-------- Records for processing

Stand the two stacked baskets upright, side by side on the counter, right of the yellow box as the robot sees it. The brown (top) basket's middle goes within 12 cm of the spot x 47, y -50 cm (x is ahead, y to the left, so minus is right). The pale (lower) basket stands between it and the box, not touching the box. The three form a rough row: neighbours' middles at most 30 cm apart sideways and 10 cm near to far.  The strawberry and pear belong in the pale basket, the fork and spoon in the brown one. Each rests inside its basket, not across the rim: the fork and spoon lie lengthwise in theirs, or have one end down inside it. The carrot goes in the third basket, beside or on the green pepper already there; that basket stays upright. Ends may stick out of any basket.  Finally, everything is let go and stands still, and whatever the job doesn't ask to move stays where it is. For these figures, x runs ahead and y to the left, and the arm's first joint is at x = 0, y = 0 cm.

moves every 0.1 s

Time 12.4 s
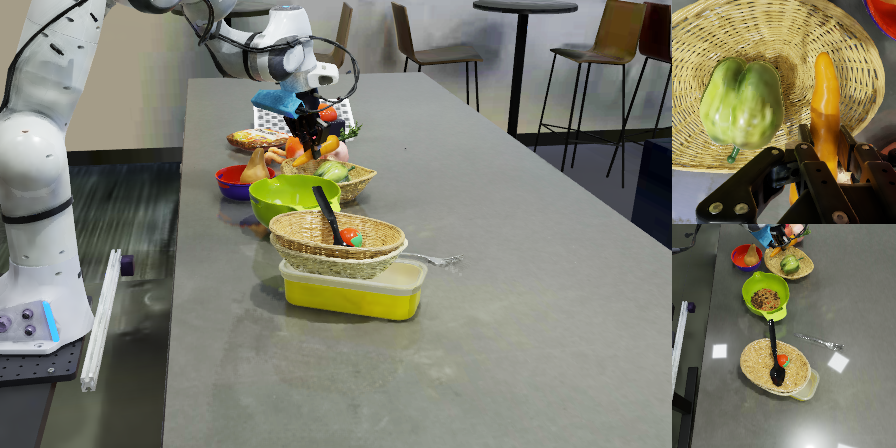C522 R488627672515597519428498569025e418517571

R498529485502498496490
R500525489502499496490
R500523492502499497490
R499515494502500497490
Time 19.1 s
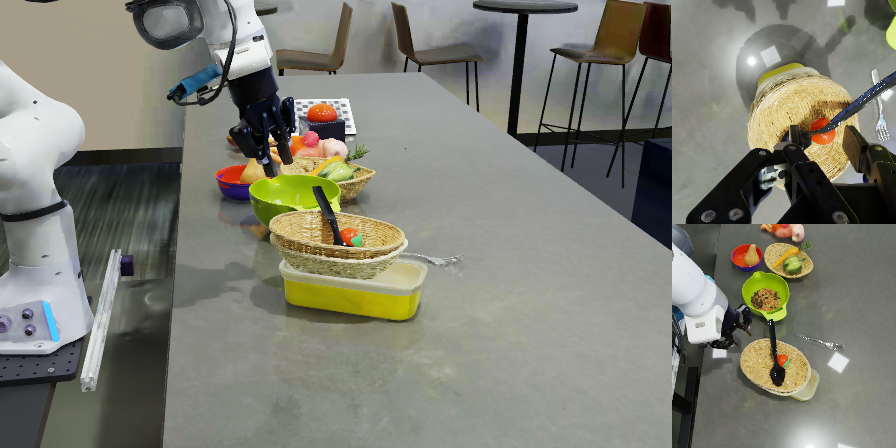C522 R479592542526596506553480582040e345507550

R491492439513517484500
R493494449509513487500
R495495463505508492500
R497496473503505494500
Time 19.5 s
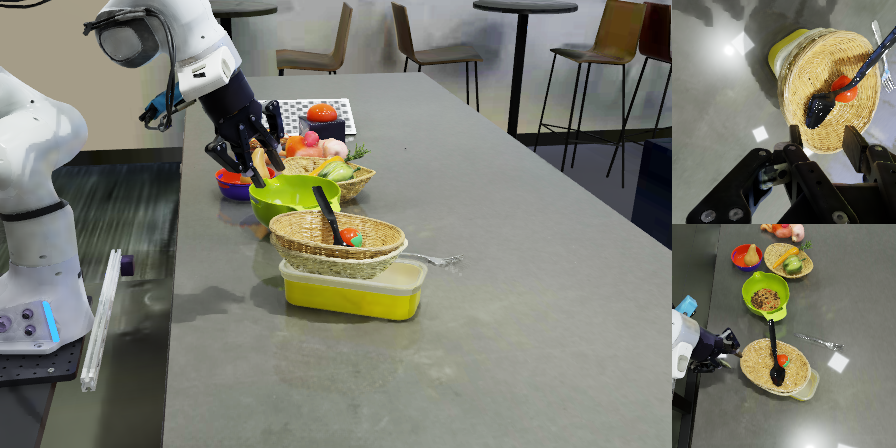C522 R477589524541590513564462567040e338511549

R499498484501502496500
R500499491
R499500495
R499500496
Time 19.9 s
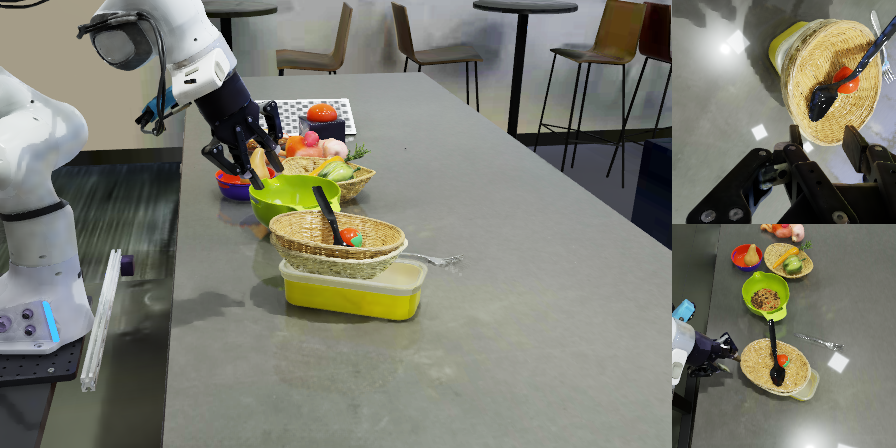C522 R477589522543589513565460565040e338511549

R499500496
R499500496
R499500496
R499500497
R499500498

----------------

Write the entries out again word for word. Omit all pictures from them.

Stand the two stacked baskets upright, side by side on the counter, right of the yellow box as the robot sees it. The brown (top) basket's middle goes within 12 cm of the spot x 47, y -50 cm (x is ahead, y to the left, so minus is right). The pale (lower) basket stands between it and the box, not touching the box. The three form a rough row: neighbours' middles at most 30 cm apart sideways and 10 cm near to far.  The strawberry and pear belong in the pale basket, the fork and spoon in the brown one. Each rests inside its basket, not across the rim: the fork and spoon lie lengthwise in theirs, or have one end down inside it. The carrot goes in the third basket, beside or on the green pepper already there; that basket stays upright. Ends may stick out of any basket.  Finally, everything is let go and stands still, and whatever the job doesn't ask to move stays where it is. For these figures, x runs ahead and y to the left, and the arm's first joint is at x = 0, y = 0 cm.

moves every 0.1 s

Time 12.4 s
C522 R488627672515597519428498569025e418517571

R498529485502498496490
R500525489502499496490
R500523492502499497490
R499515494502500497490
Time 19.1 s
C522 R479592542526596506553480582040e345507550

R491492439513517484500
R493494449509513487500
R495495463505508492500
R497496473503505494500
Time 19.5 s
C522 R477589524541590513564462567040e338511549

R499498484501502496500
R500499491
R499500495
R499500496
Time 19.9 s
C522 R477589522543589513565460565040e338511549

R499500496
R499500496
R499500496
R499500497
R499500498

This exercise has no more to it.